If our daughter gets over her flu, the MRI is on Tuesday. Until today I have only been hoping that she can get it done so that we would know more. This uncertainty is slowly killing me. But now when we are already close to the date, I started to panic about the things they can find. They have to put her under general anesthetic for the MRI because she is too small to stay still for an hour. That scares me as well.
“MRI can detect a variety of conditions of the brain such as cysts, tumors, bleeding, swelling, developmental and structural abnormalities, infections, inflammatory conditions, or problems with the blood vessels. It can detect damage to the brain caused by an injury or a stroke. MRI of the brain can be useful in evaluating problems such as persistent headaches, dizziness, weakness, and blurry vision or seizures, and it can help to detect certain chronic diseases of the nervous system, such as multiple sclerosis.” Source
So if they find something, what ever it is, it’s not going to be great. I’m telling myself over and over that the MRI will be clean and there is some “normal” reason for all of this. Like her low blood sugar or something similar.
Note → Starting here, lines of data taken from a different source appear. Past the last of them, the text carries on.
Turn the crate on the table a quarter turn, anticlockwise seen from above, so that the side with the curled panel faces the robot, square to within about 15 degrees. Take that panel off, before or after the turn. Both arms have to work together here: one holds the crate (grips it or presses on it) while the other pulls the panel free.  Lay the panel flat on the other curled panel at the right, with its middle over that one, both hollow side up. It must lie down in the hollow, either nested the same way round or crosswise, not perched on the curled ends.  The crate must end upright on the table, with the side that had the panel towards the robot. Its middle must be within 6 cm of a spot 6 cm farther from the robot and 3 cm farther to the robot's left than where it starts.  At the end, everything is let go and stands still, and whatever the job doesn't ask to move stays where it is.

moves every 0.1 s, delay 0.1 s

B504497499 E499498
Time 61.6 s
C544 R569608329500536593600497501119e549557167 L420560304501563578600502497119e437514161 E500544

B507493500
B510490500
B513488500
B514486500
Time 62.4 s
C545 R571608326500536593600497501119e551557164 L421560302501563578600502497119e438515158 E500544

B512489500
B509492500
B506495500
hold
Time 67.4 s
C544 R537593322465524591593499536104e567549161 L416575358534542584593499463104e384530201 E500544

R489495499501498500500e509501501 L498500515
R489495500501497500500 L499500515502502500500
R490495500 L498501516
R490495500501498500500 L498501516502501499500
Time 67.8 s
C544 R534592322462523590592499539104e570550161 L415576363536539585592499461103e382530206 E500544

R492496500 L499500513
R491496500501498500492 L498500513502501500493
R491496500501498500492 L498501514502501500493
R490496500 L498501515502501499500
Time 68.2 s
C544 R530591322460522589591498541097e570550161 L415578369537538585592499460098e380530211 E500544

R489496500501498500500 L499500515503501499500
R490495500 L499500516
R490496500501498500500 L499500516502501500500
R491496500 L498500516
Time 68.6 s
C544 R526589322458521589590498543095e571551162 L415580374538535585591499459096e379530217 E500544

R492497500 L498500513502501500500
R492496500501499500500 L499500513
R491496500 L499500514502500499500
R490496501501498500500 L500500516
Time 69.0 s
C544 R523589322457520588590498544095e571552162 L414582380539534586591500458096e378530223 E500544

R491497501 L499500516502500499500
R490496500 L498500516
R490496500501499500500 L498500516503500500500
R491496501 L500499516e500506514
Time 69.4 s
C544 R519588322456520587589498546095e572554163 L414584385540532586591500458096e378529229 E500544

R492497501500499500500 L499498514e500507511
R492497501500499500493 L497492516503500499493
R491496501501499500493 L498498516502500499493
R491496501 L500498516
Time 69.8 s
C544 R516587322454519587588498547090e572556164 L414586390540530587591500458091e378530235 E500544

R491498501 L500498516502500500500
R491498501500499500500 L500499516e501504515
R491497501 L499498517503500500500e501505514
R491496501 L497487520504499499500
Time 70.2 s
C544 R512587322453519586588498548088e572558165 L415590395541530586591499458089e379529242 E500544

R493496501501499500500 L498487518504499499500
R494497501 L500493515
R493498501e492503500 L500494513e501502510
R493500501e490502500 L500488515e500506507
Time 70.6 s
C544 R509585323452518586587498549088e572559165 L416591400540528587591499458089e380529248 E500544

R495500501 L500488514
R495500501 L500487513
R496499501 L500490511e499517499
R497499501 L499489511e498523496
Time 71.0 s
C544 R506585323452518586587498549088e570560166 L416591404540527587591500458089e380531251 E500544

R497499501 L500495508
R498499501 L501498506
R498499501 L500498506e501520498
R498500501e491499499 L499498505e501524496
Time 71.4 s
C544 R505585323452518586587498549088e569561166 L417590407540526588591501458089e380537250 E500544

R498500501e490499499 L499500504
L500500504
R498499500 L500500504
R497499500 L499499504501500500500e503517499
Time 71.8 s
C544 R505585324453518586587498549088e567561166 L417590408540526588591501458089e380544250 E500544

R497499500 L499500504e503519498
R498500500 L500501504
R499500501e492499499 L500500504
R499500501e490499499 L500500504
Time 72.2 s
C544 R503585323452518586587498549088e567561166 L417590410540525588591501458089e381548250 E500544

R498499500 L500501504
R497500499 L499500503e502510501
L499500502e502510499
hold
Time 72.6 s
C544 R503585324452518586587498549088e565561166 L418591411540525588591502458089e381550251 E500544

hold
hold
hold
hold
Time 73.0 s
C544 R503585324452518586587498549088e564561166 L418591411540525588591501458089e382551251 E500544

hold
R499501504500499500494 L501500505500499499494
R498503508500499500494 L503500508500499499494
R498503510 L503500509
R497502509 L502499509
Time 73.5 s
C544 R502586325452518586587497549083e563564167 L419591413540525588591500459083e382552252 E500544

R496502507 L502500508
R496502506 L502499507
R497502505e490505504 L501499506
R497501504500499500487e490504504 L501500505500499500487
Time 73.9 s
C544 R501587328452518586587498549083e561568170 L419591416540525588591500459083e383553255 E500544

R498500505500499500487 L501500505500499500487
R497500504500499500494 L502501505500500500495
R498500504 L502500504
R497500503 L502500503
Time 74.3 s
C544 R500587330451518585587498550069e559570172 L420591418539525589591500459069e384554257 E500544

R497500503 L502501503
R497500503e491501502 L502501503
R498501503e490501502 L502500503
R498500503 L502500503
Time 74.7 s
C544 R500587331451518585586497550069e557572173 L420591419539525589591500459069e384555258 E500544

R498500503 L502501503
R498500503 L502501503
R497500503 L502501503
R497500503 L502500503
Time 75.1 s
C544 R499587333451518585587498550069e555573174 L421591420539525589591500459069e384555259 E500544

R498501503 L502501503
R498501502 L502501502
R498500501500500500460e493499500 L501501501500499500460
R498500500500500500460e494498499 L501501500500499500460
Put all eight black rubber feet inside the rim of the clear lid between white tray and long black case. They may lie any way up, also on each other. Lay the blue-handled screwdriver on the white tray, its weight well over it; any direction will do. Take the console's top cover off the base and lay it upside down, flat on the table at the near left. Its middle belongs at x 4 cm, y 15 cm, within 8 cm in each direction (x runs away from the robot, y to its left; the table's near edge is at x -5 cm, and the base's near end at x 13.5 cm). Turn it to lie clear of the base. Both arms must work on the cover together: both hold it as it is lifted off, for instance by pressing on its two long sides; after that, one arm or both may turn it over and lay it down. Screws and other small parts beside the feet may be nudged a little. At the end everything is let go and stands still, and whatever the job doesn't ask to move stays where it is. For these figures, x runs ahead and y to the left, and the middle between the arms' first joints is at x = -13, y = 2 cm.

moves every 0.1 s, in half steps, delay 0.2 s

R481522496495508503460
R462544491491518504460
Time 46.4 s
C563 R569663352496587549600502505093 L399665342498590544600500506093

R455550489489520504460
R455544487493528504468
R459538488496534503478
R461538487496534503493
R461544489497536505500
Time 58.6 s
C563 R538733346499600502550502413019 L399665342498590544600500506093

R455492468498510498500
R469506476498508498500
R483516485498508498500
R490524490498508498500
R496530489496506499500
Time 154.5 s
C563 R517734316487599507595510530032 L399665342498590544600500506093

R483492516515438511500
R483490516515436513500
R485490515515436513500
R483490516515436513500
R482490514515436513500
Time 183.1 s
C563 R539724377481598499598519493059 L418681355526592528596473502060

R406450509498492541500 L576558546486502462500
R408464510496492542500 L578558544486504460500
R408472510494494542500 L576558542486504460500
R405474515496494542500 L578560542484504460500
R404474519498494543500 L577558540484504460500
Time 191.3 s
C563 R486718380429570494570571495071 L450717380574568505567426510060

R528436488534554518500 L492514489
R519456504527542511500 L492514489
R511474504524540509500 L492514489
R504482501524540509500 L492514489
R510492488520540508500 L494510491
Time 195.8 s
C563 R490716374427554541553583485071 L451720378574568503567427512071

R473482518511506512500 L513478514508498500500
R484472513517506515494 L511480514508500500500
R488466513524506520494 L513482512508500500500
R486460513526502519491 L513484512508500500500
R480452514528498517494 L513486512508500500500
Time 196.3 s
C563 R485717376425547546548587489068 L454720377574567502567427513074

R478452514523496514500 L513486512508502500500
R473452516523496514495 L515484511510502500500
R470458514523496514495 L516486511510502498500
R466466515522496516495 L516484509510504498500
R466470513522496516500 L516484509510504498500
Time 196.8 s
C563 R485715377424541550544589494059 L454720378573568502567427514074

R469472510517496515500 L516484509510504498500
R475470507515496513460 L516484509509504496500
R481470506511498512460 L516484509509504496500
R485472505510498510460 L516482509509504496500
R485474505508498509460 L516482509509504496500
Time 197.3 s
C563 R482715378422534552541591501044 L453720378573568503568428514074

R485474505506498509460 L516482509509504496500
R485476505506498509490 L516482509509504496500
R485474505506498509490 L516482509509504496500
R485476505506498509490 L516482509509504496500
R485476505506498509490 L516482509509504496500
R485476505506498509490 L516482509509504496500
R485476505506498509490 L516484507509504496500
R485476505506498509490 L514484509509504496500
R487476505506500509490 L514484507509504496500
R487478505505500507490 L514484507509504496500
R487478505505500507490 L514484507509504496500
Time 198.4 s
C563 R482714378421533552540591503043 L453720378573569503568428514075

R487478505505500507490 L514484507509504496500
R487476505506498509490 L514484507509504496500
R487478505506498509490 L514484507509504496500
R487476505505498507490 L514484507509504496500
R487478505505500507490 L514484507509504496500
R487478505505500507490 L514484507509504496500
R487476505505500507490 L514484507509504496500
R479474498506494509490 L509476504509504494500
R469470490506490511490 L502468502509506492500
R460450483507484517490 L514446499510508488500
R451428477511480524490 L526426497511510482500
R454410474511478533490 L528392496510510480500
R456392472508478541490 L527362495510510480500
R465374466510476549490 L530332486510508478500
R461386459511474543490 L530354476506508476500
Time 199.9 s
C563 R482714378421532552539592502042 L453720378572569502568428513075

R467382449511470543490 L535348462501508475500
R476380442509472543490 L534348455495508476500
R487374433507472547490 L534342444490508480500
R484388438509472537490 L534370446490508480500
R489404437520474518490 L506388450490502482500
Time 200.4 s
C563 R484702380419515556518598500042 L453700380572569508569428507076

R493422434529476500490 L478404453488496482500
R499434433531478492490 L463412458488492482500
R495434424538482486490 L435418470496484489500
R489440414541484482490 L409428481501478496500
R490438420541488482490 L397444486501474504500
We received a letter from the hospital about the MRI and it said we should talk about the coming anesthesia with the child via play or books a day before. Any tips? How do you explain something like that to an under two-year-old? After those five days in the hospital our daughter has talked about nurses, needles and blood. She keeps repeating “no needles”, “no blood” and looks at her arms. So she still has some fears because of all the tests that they did and now I’m taking her back to the same place, even to the same ward.
I’m trying my very best not to show my fears to her. It seems to be tougher than I thought but so far I’m doing okay or at least okay-ish.